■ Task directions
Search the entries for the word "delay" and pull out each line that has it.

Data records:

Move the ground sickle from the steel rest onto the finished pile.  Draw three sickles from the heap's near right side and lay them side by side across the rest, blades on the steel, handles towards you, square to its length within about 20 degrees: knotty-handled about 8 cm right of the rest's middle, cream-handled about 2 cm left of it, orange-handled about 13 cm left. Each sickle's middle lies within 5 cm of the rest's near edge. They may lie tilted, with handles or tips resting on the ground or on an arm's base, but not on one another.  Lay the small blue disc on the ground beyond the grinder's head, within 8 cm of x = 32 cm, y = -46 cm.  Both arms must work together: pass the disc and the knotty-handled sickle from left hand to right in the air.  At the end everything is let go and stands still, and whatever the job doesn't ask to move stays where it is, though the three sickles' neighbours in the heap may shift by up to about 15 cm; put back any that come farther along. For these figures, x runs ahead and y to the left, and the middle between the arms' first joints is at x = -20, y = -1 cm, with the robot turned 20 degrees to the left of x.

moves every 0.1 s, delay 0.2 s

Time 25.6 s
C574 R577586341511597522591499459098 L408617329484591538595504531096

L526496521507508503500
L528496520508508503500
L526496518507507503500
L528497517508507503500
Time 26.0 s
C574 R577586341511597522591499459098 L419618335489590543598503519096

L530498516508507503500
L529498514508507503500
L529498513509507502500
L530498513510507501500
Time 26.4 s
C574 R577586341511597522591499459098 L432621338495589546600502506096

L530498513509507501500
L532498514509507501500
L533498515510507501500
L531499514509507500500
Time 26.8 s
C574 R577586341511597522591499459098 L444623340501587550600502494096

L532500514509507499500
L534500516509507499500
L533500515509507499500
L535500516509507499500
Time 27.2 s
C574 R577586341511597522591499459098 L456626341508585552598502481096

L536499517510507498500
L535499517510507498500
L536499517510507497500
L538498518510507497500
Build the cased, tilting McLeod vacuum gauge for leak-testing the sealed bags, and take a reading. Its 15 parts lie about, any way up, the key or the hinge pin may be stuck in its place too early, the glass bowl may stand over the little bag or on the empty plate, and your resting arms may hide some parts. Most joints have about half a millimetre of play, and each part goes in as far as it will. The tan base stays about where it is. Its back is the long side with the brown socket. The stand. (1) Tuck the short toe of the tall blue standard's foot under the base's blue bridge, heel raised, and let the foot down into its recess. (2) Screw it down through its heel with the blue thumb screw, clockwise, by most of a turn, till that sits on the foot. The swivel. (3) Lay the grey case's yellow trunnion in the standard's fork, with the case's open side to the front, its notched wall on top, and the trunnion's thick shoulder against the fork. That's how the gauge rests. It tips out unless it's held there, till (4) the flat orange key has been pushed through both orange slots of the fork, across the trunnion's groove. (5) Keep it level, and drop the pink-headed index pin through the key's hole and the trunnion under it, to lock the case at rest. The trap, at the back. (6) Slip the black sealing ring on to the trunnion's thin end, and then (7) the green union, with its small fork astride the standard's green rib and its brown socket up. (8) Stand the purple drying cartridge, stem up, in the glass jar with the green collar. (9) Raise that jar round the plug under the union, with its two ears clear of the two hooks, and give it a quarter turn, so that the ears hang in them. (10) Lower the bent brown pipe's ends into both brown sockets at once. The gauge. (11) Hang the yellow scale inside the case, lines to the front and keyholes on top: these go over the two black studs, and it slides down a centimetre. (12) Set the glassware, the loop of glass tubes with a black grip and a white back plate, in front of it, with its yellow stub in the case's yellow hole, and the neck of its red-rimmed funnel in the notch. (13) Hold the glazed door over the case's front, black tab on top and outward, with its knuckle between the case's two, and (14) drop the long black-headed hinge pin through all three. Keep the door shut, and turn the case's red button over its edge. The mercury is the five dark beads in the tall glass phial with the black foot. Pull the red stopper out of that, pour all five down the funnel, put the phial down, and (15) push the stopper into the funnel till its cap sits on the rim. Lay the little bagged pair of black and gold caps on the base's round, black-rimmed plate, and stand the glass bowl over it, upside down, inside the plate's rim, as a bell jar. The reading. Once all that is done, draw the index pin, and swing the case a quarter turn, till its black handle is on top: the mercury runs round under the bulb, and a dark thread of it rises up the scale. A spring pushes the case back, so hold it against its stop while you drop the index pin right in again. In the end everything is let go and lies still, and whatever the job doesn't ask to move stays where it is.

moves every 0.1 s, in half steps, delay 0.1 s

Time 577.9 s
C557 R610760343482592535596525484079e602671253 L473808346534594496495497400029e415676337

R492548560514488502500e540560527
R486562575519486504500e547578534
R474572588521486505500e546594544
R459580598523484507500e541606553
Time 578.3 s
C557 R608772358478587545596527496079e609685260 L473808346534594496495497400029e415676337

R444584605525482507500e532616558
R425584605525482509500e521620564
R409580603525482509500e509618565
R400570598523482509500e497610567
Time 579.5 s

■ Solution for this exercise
moves every 0.1 s, delay 0.2 s
moves every 0.1 s, in half steps, delay 0.1 s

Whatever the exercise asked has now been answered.